А в тех его рассказах в студенческом кругу было нечто совершенно не умещаемое сознанием, что никак не прилагалось к моим представлениям о человеке, частью, конечно, вполне теоретическим, сформированным из книг, но все же и нельзя сказать, чтобы они были только книжные…
Я замечал, что более или менее внимательные и чуткие к жизни из пивших тогда с нами студиозусов воспринимали Митины повествованья почти так же, как и я: трезвели и, открыв рот, прислушивались к голосу сверхчеловеческого, что сквозил в Митькиных речах. Поражало одно странное несоответствие. Все, кто хоть немного был знаком с Митей, знали его как человека, у которого можно было попросить все что угодно и в неограниченном количестве: месяц подметать чужой участок, денег без сроку и числа взаймы; перенести, подержать, сбегать и, как уже говорилось, – одолжить жизнь. У Перевозчикова было множество достоинств, но среди главных – доброта и сострадание. Зная его лишь чуть-чуть, можно представить, как поразительны были его живодерские азартные повести о своих афганских подвигах, когда он рассказывал об уже ставших общесоветской притчей проводах от телефонного аппарата, присоединяемых к половым органам душманов, – прием, к которому прибегали в разведке с трудно установимой частотой; или о том, как он долго убивал душмана, перерезая горло тупым ножом, или скидывал со скалы, или расстреливал в числе других без особого смысла, а просто от ожесточения…
Судьба уносила меня от участия в подобных мероприятиях, но, может быть, если бы я был обставлен таковыми, я не оказался бы настолько силен, чтобы им противиться. А может быть, у Митьки были просто какие-то ненормальные командиры и дурная компания. В нашем батальоне такого я что-то не припомню.
Я думал тогда: как относиться к этим Митькиным страшилкам, к азарту, с которым он рассказывал их, к чередованью этого азарта с тем, что называется заботой о ближних?
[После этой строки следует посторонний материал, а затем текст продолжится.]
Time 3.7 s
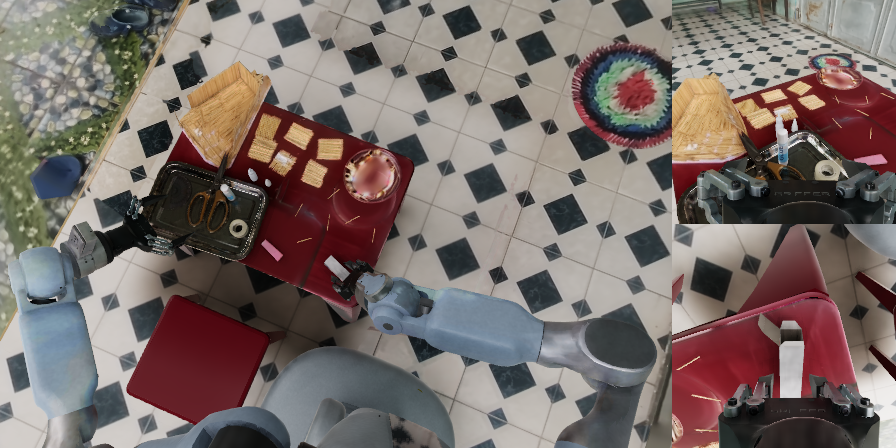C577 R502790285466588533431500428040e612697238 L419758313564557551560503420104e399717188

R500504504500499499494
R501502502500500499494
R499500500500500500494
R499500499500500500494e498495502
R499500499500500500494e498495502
И то и другое у него, как мне казалось, выходило вполне искренне. И я решил воспринимать его рассказы как древний эпос, а к нему самому относиться как к Гомеру или на худой конец – к Бояну. Ведь во всяком эпосе, уподобясь литературоведам, можно вычленить разнообразные мотивы, циклы, которые затем и вовсе становятся лишь схемами, элементами поэтики. Например, цикл: «Режу я душмана…» или «Горим мы с мужиками в танке…» Так и ждешь, что дальше будет: «Сидим мы с Соловьем-разбойником на суку, а навстречу нам Илья Муромец скачет…»
Но об Афганистане мы уже давно не вспоминали в совместных разговорах. Несколько лет.